2. Paragraph 1 shall apply as from 1 July 2000.
The Commission shall be assisted by a committee of an advisory nature composed of the representatives of the Member States and chaired by the representative of the Commission.
The representative of the Commission shall submit to the committee a draft of the measures to be taken. The committee shall deliver its opinion on the draft, within a time limit which the chairman may lay down according to the urgency of the matter, if necessary by taking a vote.
The opinion shall be recorded in the minutes; in addition, each Member State shall have the right to ask to have its position recorded in the minutes.

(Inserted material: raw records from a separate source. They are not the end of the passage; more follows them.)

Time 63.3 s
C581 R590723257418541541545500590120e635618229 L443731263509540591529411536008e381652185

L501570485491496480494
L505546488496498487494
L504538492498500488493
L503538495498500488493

The Commission shall take the utmost account of the opinion delivered by the committee. It shall inform the committee of the manner in which its opinion has been taken into account.
Member States shall bring into force the laws, regulations and administrative provisions necessary to comply with this Directive before 1 July 2000. They shall immediately inform the Commission thereof.
When Member States adopt these provisions, these shall contain a reference to this Directive or shall be accompanied by such reference at the time of their official publication. The procedure for such reference shall be adopted by Member States.
Member States shall communicate to the Commission the text of the provisions of national law which they adopt in the field covered by this Directive.
Member States shall determine the penalties applicable to breaches of the national provisions adopted pursuant to this Directive. The penalties determined must be effective, proportionate and dissuasive.
Entry into force
This Directive shall enter into force on the day of its publication in the Official Journal of the European Communities.
This Directive is addressed to the Member States.
Done at Luxembourg, 26 April 1999.
For the Council
(1) OJ C 190, 21.6.1997, p. 9, and OJ C 259, 18.8.1998, p. 5.
(2) OJ C 355, 21.11.1997, p. 1.
(3) Opinion of the European Parliament of 13 May 1998 (OJ C 167, 1.6.1998, p. 111), Council Common Position of 6 October 1998 (OJ C 364, 25.11.1998, p. 20) and Decision of the European Parliament of 9 February 1999 (not yet published in the Official Journal).
(4) OJ C 138, 17.5.1993, p. 5.
(5) OJ L 74, 27.3.1993, p. 81.
(6) OJ L 109, 26.4.1983, p. 8. Directive as last amended by Commission Decision 96/139/EC (OJ L 32, 10.2.1996, p. 31).
(7) OJ L 336, 7.12.1988, p. 1. Directive as last amended by Directive 94/66/EC (OJ L 337, 24.12.1994, p. 83).
(8) OJ L 26, 1.2.1999, p. 1.
(9) OJ L 350, 28.12.1998, p. 58.
(10) OJ L 229, 30.8.1980, p. 30. Directive as last amended by Directive 91/692/EEC (OJ L 377, 31.12.1991, p. 48).